- DVD cover art
- Directed by: Leo Lee
- Written by: Leo Lee
- Produced by: Leilei Hu; Leo Lee;
- Starring: Ed Asner; Tim Curry; Matthew Lillard; George Takei;
- Narrated by: Ed Asner
- Cinematography: Chuntao Guo
- Edited by: Leo Lee
- Music by: Brian McKenna
- Production company: Zhejiang Versatile
- Distributed by: Gryphon Entertainment; Anderson Digital; Arc Entertainment;
- Release date: August 2, 2013;
- Running time: 80 minutes
- Country: China
- Language: Chinese

= Axel: The Biggest Little Hero =

Axel: The Biggest Little Hero (original title: Bonta) is a 2013 animated 3-D film written and directed by Leo Lee. The English-language version stars the voices of Yuri Lowenthal, Sarah Natochenny, Colleen O'Shaughnessey, Kate Higgins, Ed Asner, and Tim Curry. Under its original title of Bonta, the film released nationwide across China on August 2, 2013, as China's very first 3-D film to combine stereoscopic effects with CG technology, representing their highest level of animation.

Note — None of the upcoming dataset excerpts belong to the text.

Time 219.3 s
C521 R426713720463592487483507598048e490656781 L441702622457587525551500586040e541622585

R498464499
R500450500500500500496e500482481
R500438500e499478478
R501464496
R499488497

The English-language version titled Axel: The Biggest Little Hero was released on DVD in the United States on June 3, 2014.

==Plot==
On the planet Earth, Axel (Yuri Lowenthal) and his best friend Jono (Colleen O'Shaughnessey) go out in search of a magical plant from the Bonta Forest that will feed their starving tribe, but they are threatened by the Lizard King (Matthew Lillard) who wants to take over the forest. The two become friends with a brave princess and a giant ostrich robot (Marc Thompson) who assist them on their journey for the plant.

==English cast==
- Yuri Lowenthal as Axel
- Colleen O'Shaughnessey as Jono
- Kate Higgins as Gaga
- Ed Asner as Bonta
- Tim Curry as Papa Qi
- Matthew Lillard as Lizard King
- George Takei as Elder
- Marc Thompson as 1st & 4th Guardians, Pootron, Mecha Lizard
- Sarah Natochenny as Boca
- Alyson Leigh Rosenfeld as Second Guardian
- Rebecca Soler as Neepop
- Veronica Taylor as Young Gaga

==Release==

Bonta theatrical poster

The 3-D film released nationwide across China under its original title of Bonta on August 2, 2013, before heading to film festivals in Europe and South Korea. The project screened October 3, 2013 at the 18th Busan International Film Festival and "won wide popularity among the viewers and Korean media".

===DVD===
As Axel: The Biggest Little Hero, the film was released on DVD in the United States on June 3, 2014.

== Reception ==
Common Sense Media gave the film three out of five stars, expressing frustration over the film's lack of immediate resolution while also commenting that they enjoyed the relationship between Axel and Jono. Dove was more wholly positive and called Axel a "charming and unique animated movie". Aced Magazine generally praised the film, remarking that the strangely animated characters would be appreciated by the target audience of small children. They also advised that since the adventure "gets a little rough" for youngsters, they that parents watch the film their children.